Todas as saídas nacionais e internacionais seriam previstas e orçadas com objetivos definidos e avaliações precisas e consistentes. Nada mais de ir a Feira de Berlim e depois "esticar" até Paris ou Roma, ou seguir de Madrid para Lisboa com o pretexto de fazer novos clientes. Os assuntos não mais passariam pelo Vice Presidente, pelo Superintendente, nada.
Todos pressentiam a seriedade que a nova contratação sinalizava. Ficar amigo dos patrões, esconder algumas extravagâncias que os mesmos cometiam nos hotéis com amigos, mulheres etc., não seria mais garantia de progresso para gerentes de unidades ou os outros funcionários de alta graduação. Que barra!

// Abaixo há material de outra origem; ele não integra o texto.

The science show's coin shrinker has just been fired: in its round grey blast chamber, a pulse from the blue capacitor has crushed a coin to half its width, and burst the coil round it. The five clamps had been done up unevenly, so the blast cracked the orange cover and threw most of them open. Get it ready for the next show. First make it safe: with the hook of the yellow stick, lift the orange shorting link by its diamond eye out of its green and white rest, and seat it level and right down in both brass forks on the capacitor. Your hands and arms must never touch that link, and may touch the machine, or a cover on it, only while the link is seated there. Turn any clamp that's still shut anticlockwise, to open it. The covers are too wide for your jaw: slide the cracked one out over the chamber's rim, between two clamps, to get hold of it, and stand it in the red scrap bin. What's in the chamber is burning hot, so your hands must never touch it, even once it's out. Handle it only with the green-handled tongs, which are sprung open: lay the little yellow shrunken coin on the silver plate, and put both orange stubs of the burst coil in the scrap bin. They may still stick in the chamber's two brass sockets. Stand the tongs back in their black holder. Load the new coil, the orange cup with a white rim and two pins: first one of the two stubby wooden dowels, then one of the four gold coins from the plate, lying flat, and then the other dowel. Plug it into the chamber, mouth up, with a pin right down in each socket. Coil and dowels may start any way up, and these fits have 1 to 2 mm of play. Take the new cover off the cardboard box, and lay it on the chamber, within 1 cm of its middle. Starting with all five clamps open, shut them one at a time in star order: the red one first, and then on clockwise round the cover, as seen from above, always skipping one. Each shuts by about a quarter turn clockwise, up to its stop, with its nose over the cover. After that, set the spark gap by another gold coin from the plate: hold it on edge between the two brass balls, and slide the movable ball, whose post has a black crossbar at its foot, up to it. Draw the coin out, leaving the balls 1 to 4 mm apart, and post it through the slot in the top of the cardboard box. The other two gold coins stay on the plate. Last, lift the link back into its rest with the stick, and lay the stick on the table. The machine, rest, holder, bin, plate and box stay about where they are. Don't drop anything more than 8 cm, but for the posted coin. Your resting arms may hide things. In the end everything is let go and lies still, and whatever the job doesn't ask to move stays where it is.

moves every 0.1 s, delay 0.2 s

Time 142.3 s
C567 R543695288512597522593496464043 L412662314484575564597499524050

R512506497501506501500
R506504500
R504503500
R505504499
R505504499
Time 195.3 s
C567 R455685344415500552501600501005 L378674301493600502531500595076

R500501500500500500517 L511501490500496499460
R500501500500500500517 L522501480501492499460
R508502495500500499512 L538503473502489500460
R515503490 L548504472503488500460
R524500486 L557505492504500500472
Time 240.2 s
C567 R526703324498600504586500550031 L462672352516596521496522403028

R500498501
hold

Agora era tudo com o novo Diretor de Negócios que ficava abaixo do Presidente e meio de quina com o Controller. Era ele quem iria dar o tom nas operações, na disciplina, enfim responder pelo tema Modernização da empresa. Vinha com recomendações de uma multinacional e um retrospecto de êxitos. Era o maior salário da folha, considerando-se os bônus por produção e as mordomias de um executivo de alto nível trabalhando com carta branca.
II
Juntou a papelada, colocou tudo dentro da maleta e saiu. Em duas semanas deveria apresentar suas idéias para um novíssimo plano de ação, além de estratégias, recomendações, sugestões para eventos comerciais, modelos de brindes, lista de prospects, um trabalhão. Despediu-se de todos, recusou delicadamente o convite para uma bebida no bar, pegou o carro e foi para casa.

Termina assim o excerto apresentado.